I wanted to ask about the near and medium term outlook. In the near term, it seems you're guiding Q1 slightly higher, which is a bit above seasonal expectations. Can you provide some insights by segment regarding where you're seeing strength? I'm curious because it seems industrial was slightly below your expectations in Q4. So any details as we head into Q1 would be helpful. Also, if we look at the guidance for Q1, it indicates a strong annualized sales growth of around 12% to 13% for fiscal '26. I'm interested in your thoughts as you begin the new fiscal year on the broader macro environment and whether this kind of growth rate is feasible in fiscal '26.

VR
Vincent RocheCEO and Chair

Sure. Thanks, Vivek. Rich?

RP
Richard PuccioCFO

Vivek, I'll take the first part of your question. So Q1, which is our weakest sequential quarter with normal seasonality typically down mid-single digits. And our outlook is up slightly quarter-over-quarter, reflects our seventh straight quarter of above seasonal growth. And another key point is additionally, our outlook assumes sell-in and sell-through are equal. So from an end market color perspective, industrial, we expect to be up mid-single digits above seasonal. We expect auto to be down mid-single digits below seasonal, where we continue to see some risk there around tariff and some of the macro environment. Comms, we expect to be up 10% above seasonal. Again, as Vince mentioned, we're seeing real strength in the AI infrastructure and demand for our data center products. And then consumer seasonally down low double digits. And then all markets, we expect to be up year-over-year.

VR
Vincent RocheCEO and Chair

Yes. Looking year-over-year, we believe we are well positioned for broad-based growth in 2026, supported by both cyclical and unique factors. I expect that industrial and communications will drive this growth.

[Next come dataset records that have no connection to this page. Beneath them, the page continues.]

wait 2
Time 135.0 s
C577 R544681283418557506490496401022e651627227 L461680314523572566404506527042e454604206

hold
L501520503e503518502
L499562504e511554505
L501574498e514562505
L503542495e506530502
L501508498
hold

The cyclical dynamics in these sectors are favorable, with inventories decreasing. Both markets have already hit their low points several quarters back. Data centers are also anticipated to experience a significant increase in capital expenditures, where we have substantial exposure, accounting for two-thirds of our communications business. In aerospace and defense, along with ATE, which make up about one-third of the industrial market, we see strong opportunities for growth. The surge in AI demand within the ATE sector positions us well. In the consumer market, we previously discussed the increased content in key applications, which gives us a level of diversity in our business that we have not seen before. As for the auto sector, it has remained stable for a while, and we expect this to continue into 2026. Despite a macroeconomic environment that is uncertain, we project that all end markets will see growth.

Operator

One moment for our next question. Our next question comes from the line of Joe Moore from Morgan Stanley.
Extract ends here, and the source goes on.